In the Justice today, I read that the the University has allocated an additional $200,000 to the Rose operating budget for this fiscal year. Puzzling, considering the museum’s staff has been downsized (its previous director, Michael Rush, a strong opponent of the University’s decision to sell artwork, was fired) and the museum has its own $16 million endowment used to fund nearly all its operations. The University claims to have authorized the additional money to enable action on the Rose Committee’s recommendations, but they give no concrete specifics on what the planned purpose of the money will be. Isn’t it a little weird to allocate money for an undefined purpose, especially when we’re strapped for cash and the University has made clear that the museum is not especially high on the priority list?¬†The Justice editorial board¬†disapproves of the decision because of its cost in a time of financial crisis, and its seeming lack of direct need – they seem to view it as an inefficient management decision.

But I think we need to look a little further. From all signs, it seems that the University is still planning to sell some artwork in the future, or at least keeping the option open. At Thursday’s faculty meeting, new VP Jeffrey Apfel said the University was considering “monetizing assets,” according to the Justice. He told the paper, “to some extent, that’s a reference to the Rose.” The University has hired a high profile defense attorney, Thomas Reilly, to defend itself against the suit brought by the Museum’s board of overseers to prevent any sale of the art. And if you read the Hoot a little while ago, you learned that this suit hinges on the financial independence of the museum from the University.

So to me, this new allocation, when we’re even more strapped for cash than we thought, seems a bit like a Trojan horse. By allocating so much additional money to the Rose, the University may be trying to build its case that the museum is not independent, in order to win the lawsuit. It will then be able to sell artwork for a quite a bit more than $200,000. This new “gift” to the Rose could be nothing of the kind.

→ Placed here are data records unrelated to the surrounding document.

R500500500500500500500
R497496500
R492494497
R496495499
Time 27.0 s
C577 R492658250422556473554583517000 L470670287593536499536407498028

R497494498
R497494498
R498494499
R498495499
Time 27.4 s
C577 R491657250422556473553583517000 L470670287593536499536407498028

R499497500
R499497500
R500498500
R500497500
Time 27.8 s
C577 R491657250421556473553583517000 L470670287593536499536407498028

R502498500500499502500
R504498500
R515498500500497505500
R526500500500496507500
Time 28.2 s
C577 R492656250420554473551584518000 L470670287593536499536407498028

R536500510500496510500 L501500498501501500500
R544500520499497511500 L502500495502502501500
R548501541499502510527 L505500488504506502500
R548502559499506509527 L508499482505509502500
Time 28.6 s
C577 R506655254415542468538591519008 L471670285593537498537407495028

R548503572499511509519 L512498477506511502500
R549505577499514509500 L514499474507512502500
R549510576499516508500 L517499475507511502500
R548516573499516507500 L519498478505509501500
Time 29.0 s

Of course, I don’t know how much merit this strategy holds, considering the allocation was made now, not before the suit was filed. So perhaps I’m stabbing at shadows, but I don’t think so.

4 comments on “University gives Rose additional $200,000: a Trojan horse?”

  1. Art Says:

    I am going to get a lot of flack for the following, but that hasn’t stopped me before, so why would it now?
    As the last paragraph states, our projected budget gap was widened upon re-review. This means our checkbook is ever so more in the red, and it is NOT The time to spend any non-operational dollars. The Rose would NOT be under this heading, or, more clearly, it may be, but an increase in allocation would not be wise/in any way logical. That is to say, I am hoping this does not materialize, and the Rose does not receive an additional dollar. It doesn’t make business sense, and, like it or not, this is a business.

  2. Loki Says:

    Illogical, except for the reason I stated – the allocation would constitute evidence that the museum is not independent, allowing the University to win its lawsuit and sell the museum’s artwork.

  3. Art Says:

    Fair enough-but then let me turn the tables. If indeed the Rose were a huge money pit and required extra resources to stay afloat-is it worth it?